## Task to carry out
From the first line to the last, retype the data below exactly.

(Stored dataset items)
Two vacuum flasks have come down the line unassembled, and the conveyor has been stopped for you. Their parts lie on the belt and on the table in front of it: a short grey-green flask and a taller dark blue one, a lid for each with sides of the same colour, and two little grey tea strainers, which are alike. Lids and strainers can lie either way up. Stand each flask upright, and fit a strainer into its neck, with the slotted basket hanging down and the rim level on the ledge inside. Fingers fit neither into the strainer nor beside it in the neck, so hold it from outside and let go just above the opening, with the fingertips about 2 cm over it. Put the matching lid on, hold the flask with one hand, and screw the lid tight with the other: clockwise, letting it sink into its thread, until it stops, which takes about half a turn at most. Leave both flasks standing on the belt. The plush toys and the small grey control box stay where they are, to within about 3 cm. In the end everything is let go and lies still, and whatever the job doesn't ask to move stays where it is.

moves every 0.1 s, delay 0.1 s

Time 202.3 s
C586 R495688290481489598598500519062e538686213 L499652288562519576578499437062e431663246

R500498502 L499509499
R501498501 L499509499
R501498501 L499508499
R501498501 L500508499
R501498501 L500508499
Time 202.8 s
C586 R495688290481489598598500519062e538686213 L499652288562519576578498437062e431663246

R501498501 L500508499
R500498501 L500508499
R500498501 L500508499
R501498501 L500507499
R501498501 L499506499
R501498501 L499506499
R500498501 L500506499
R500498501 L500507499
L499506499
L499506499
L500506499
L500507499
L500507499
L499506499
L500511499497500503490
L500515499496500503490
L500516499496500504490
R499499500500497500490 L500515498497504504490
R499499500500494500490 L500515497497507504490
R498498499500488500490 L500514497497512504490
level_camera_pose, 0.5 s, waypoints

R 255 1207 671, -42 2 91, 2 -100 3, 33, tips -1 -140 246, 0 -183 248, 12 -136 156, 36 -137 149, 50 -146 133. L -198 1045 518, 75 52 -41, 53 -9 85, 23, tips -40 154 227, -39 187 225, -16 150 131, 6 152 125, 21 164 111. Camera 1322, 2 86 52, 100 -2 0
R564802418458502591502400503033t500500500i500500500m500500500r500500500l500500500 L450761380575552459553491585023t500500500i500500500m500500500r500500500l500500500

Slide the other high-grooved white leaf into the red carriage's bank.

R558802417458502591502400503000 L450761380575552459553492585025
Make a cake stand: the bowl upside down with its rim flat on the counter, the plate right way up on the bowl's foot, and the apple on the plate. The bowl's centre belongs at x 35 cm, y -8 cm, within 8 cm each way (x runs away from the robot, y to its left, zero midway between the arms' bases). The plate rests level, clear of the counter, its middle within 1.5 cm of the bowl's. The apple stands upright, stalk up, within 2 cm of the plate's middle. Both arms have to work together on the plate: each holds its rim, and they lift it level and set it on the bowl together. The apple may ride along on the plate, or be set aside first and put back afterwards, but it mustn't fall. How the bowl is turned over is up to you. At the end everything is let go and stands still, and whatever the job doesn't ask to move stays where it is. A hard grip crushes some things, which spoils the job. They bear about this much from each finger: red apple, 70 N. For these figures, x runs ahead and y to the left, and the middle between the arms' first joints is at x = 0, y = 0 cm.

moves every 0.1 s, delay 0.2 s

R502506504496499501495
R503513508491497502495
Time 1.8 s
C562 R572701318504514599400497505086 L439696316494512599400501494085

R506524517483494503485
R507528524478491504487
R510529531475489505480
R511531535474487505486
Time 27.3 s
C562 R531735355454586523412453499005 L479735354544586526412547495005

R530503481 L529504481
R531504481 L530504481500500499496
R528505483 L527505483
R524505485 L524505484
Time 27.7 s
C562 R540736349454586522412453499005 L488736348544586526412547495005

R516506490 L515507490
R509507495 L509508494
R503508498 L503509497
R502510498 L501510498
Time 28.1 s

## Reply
Two vacuum flasks have come down the line unassembled, and the conveyor has been stopped for you. Their parts lie on the belt and on the table in front of it: a short grey-green flask and a taller dark blue one, a lid for each with sides of the same colour, and two little grey tea strainers, which are alike. Lids and strainers can lie either way up. Stand each flask upright, and fit a strainer into its neck, with the slotted basket hanging down and the rim level on the ledge inside. Fingers fit neither into the strainer nor beside it in the neck, so hold it from outside and let go just above the opening, with the fingertips about 2 cm over it. Put the matching lid on, hold the flask with one hand, and screw the lid tight with the other: clockwise, letting it sink into its thread, until it stops, which takes about half a turn at most. Leave both flasks standing on the belt. The plush toys and the small grey control box stay where they are, to within about 3 cm. In the end everything is let go and lies still, and whatever the job doesn't ask to move stays where it is.

moves every 0.1 s, delay 0.1 s

Time 202.3 s
C586 R495688290481489598598500519062e538686213 L499652288562519576578499437062e431663246

R500498502 L499509499
R501498501 L499509499
R501498501 L499508499
R501498501 L500508499
R501498501 L500508499
Time 202.8 s
C586 R495688290481489598598500519062e538686213 L499652288562519576578498437062e431663246

R501498501 L500508499
R500498501 L500508499
R500498501 L500508499
R501498501 L500507499
R501498501 L499506499
R501498501 L499506499
R500498501 L500506499
R500498501 L500507499
L499506499
L499506499
L500506499
L500507499
L500507499
L499506499
L500511499497500503490
L500515499496500503490
L500516499496500504490
R499499500500497500490 L500515498497504504490
R499499500500494500490 L500515497497507504490
R498498499500488500490 L500514497497512504490
level_camera_pose, 0.5 s, waypoints

R 255 1207 671, -42 2 91, 2 -100 3, 33, tips -1 -140 246, 0 -183 248, 12 -136 156, 36 -137 149, 50 -146 133. L -198 1045 518, 75 52 -41, 53 -9 85, 23, tips -40 154 227, -39 187 225, -16 150 131, 6 152 125, 21 164 111. Camera 1322, 2 86 52, 100 -2 0
R564802418458502591502400503033t500500500i500500500m500500500r500500500l500500500 L450761380575552459553491585023t500500500i500500500m500500500r500500500l500500500

Slide the other high-grooved white leaf into the red carriage's bank.

R558802417458502591502400503000 L450761380575552459553492585025
Make a cake stand: the bowl upside down with its rim flat on the counter, the plate right way up on the bowl's foot, and the apple on the plate. The bowl's centre belongs at x 35 cm, y -8 cm, within 8 cm each way (x runs away from the robot, y to its left, zero midway between the arms' bases). The plate rests level, clear of the counter, its middle within 1.5 cm of the bowl's. The apple stands upright, stalk up, within 2 cm of the plate's middle. Both arms have to work together on the plate: each holds its rim, and they lift it level and set it on the bowl together. The apple may ride along on the plate, or be set aside first and put back afterwards, but it mustn't fall. How the bowl is turned over is up to you. At the end everything is let go and stands still, and whatever the job doesn't ask to move stays where it is. A hard grip crushes some things, which spoils the job. They bear about this much from each finger: red apple, 70 N. For these figures, x runs ahead and y to the left, and the middle between the arms' first joints is at x = 0, y = 0 cm.

moves every 0.1 s, delay 0.2 s

R502506504496499501495
R503513508491497502495
Time 1.8 s
C562 R572701318504514599400497505086 L439696316494512599400501494085

R506524517483494503485
R507528524478491504487
R510529531475489505480
R511531535474487505486
Time 27.3 s
C562 R531735355454586523412453499005 L479735354544586526412547495005

R530503481 L529504481
R531504481 L530504481500500499496
R528505483 L527505483
R524505485 L524505484
Time 27.7 s
C562 R540736349454586522412453499005 L488736348544586526412547495005

R516506490 L515507490
R509507495 L509508494
R503508498 L503509497
R502510498 L501510498
Time 28.1 s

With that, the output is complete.